05/06/2024
Centenário de nascimento
Irba (Ivanete Rêgo Barros Alves)
As mães são notáveis, especiais, e ficam para sempre na memória de seus filhos. A história de cada uma delas representa a história de todas as mulheres que nos antecederam, e a quem devemos todas as nossas conquistas. Minha mãe nasceu há exatamente um século, em 5 de junho de 1924, e faleceu neste mesmo dia, há 16 anos, 27 dias antes do nascimento do meu primeiro neto.
A coincidência de datas de nascimento e morte de familiares, no intervalo de 3 dias antes e 3 dias depois da data do evento, era anotada por ela a cada novo acontecimento coincidente, o que ocorria com uma estranha frequência entre os membros da família. E ela própria não fugiu à regra – faleceu no dia em que nasceu. Deixou duas filhas, seis netos e doze bisnetos.
Única filha (tinha apenas um irmão) de pais católicos fervorosos, ela sofreu a forte influência dos costumes religiosos do início de século passado, presentes durante muito tempo na sociedade brasileira. A Semana da arte moderna (1922), realizada em São Paulo, inspirada no movimento modernista que teve início na Europa no início do século 20, apresentava uma proposta inovadora nas manifestações artísticas, e também influenciava os jovens sonhadores que viam nas novidades um grande atrativo.
Aos 19 anos, minha mãe escreveu uma peça de teatro – O sinal revelador, que foi encenada no cine-teatro Diogo Braga, em Vitória de Santo Antão, sua terra natal. Além de roteirista, ela também atuou no papel de uma jovem que cantava e tocava violão no grupo de ciganos. O seu interesse pela poesia, literatura e música se realizava na participação em movimentos culturais no Colégio das Damas da Instrução Cristã, onde estudava. Inicialmente, ela concluiu o Pedagógico, depois casou e teve duas filhas. Após a separação, dedicou-se com afinco ao ensino infantil e a escrever em prosa e verso para crianças. Anos depois, fez o curso de Pedagogia na FAFIRE, no Recife, onde trabalhou na Rede estadual de ensino até a aposentadoria.

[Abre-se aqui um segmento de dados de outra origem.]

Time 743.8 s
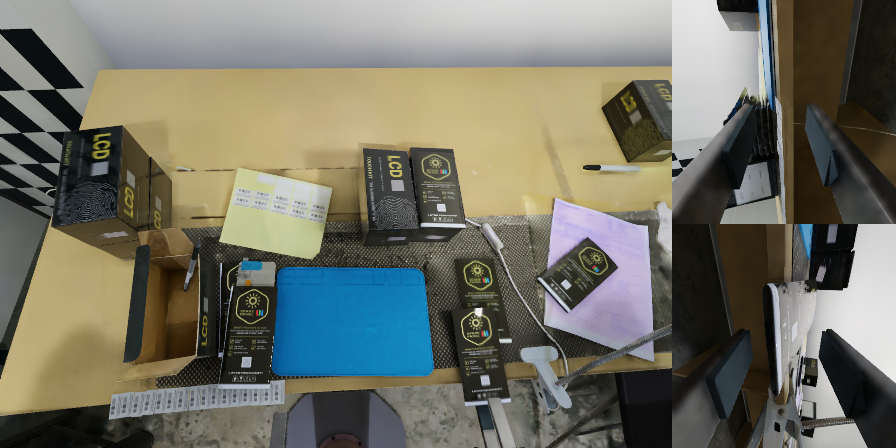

Lembro quando ela ia dar aula na Escola Típica Rural Fazendinha, em Bezerros, seis léguas distante de casa, acompanhada de meu avô e das crianças que iam se integrando ao grupo ao longo do caminho, até chegar à escola – ela dava aulas as quatro séries que ficavam juntas na mesma sala. À tardinha o cortejo voltava, e ela e meu avô iam devolvendo as crianças às suas mães, pelo caminho. Durante o inverno, minha mãe montava um b***o puxado por meu avô, para atravessar a lama que se acumulava na estrada de barro vermelho, dificultando a caminhada a pé. Na parte da manhã, as aulas eram de linguagem, matemática, história e geografia; à tarde, de catecismo e trabalhos manuais.
Um domingo por semestre, o padre amigo da família ia ao grupo escolar para celebrar missa, primeira comunhão, batizar e casar os moradores da zona rural. O dia era de muita festa. Além das celebrações, havia uma exposição dos trabalhos manuais feitos pelos alunos durante o semestre. Minha avó, junto com algumas mães, preparavam o almoço, as sobremesas e os refrescos. Eram dias ansiosamente aguardados e inesquecíveis, onde eu podia brincar o dia inteiro com muitas crianças. Vale salientar que, como professora primária do município, o salário dela cobria, apenas, o ensino das matérias básicas. O conteúdo extracurricular era dado como trabalho voluntário, que também envolvia meus avós e algumas mães de alunos.
Minha mãe publicou dezoito livros nos gêneros poesia e infantojuvenil. Dedicou a vida à família, à pedagogia e à literatura. Participou ativamente de instituições literárias locais e nacionais, e foi presidente por dois mandatos da UBT – União Brasileira de Trovadores. Foi colunista do jornal A Gazeta de Felgueiras em Portugal.
Apesar das consequências da separação – na época, uma mulher separada era estigmatizada pela sociedade conservadora –, nunca a vi se lastimar nem falar mal dos que a fizeram sofrer. A sua generosidade permitiu que ela cuidasse de meu pai doente, até a morte dele. Era alegre, bem humorada, e tinha o dom de fazer amizades e preservá-las. A ela devo o que sou. Com ela aprendi a enfrentar situações adversas com lucidez e serenidade. Para ela, todo o meu amor e a minha gratidão eternos.